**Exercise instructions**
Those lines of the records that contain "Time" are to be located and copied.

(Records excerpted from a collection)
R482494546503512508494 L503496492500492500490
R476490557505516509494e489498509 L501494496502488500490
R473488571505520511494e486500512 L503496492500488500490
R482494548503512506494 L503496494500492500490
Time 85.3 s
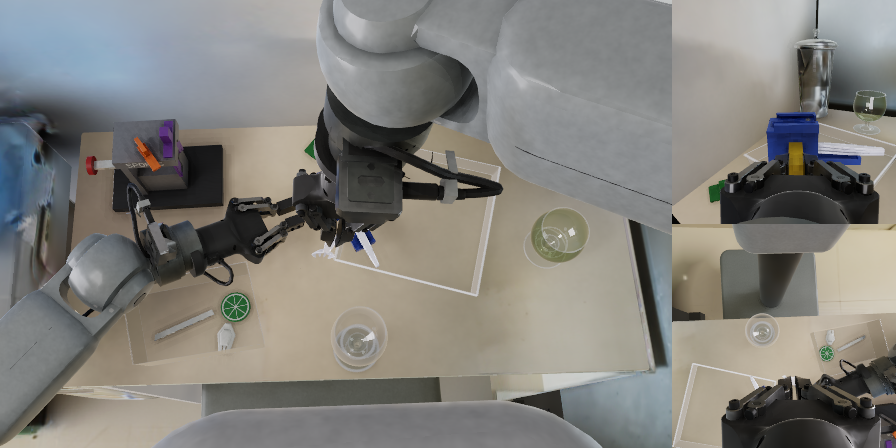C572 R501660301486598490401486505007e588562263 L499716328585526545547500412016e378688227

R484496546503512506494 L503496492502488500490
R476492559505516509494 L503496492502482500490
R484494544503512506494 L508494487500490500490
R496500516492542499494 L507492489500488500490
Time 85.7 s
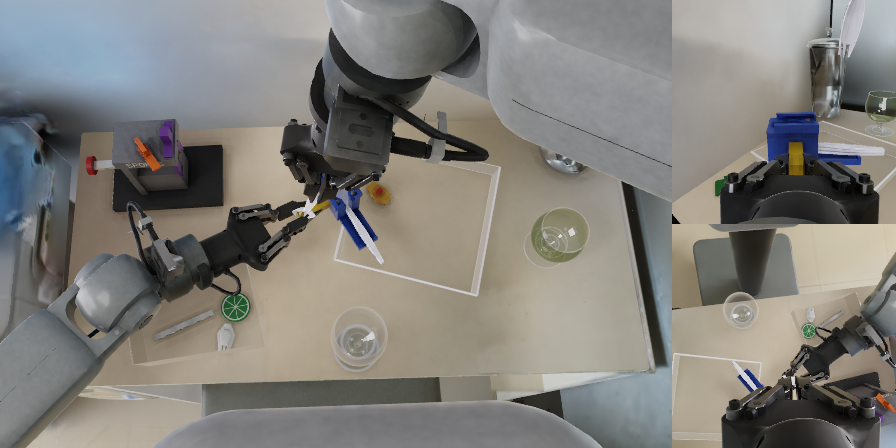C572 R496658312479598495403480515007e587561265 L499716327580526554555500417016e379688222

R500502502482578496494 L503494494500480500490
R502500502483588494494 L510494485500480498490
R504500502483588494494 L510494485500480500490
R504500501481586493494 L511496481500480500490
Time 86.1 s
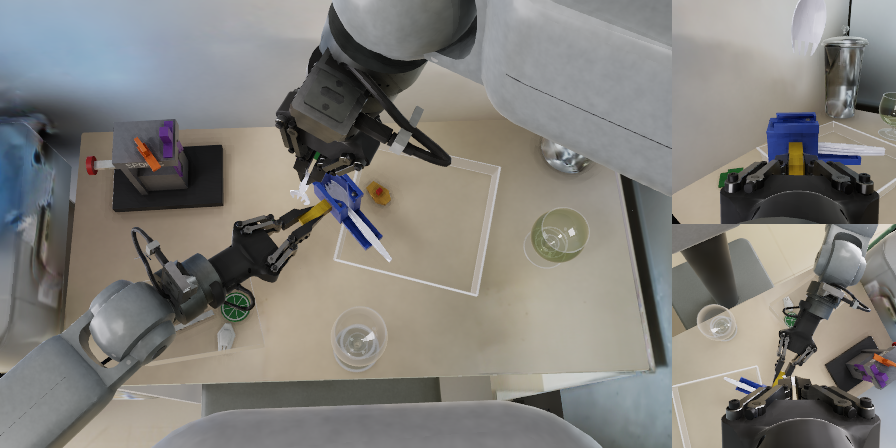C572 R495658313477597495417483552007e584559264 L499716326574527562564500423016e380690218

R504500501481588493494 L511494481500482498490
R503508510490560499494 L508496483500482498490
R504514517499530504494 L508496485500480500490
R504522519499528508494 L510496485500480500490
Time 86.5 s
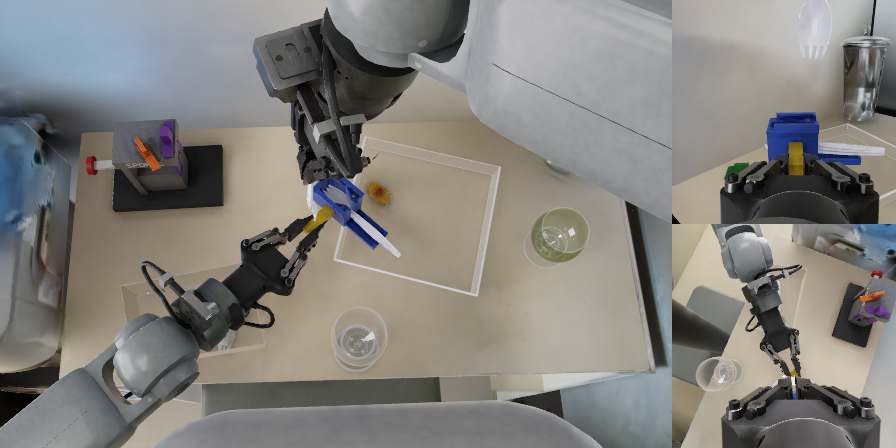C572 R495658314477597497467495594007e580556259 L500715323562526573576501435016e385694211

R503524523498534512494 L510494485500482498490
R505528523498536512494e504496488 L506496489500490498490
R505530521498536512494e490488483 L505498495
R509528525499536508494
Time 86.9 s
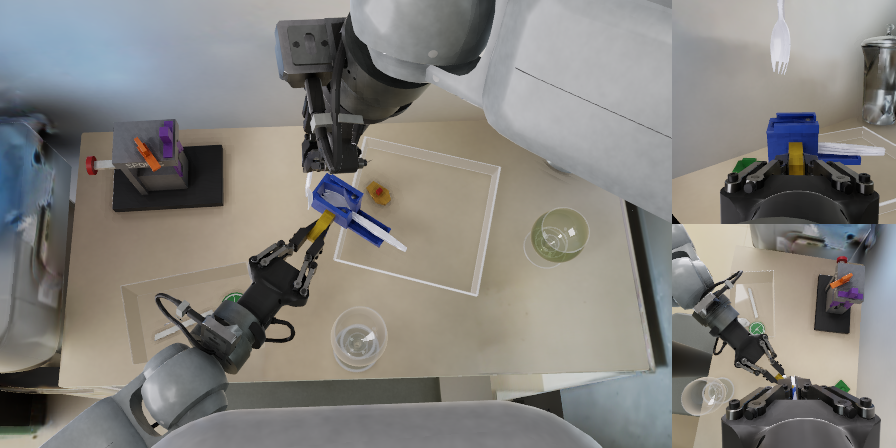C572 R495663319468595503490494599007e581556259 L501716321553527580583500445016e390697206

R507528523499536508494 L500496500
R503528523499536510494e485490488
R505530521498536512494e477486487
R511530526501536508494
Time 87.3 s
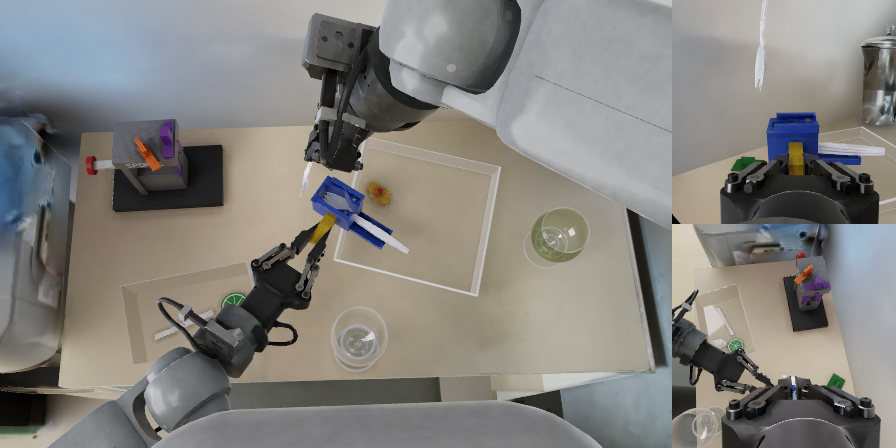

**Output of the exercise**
Time 85.3 s
Time 85.7 s
Time 86.1 s
Time 86.5 s
Time 86.9 s
Time 87.3 s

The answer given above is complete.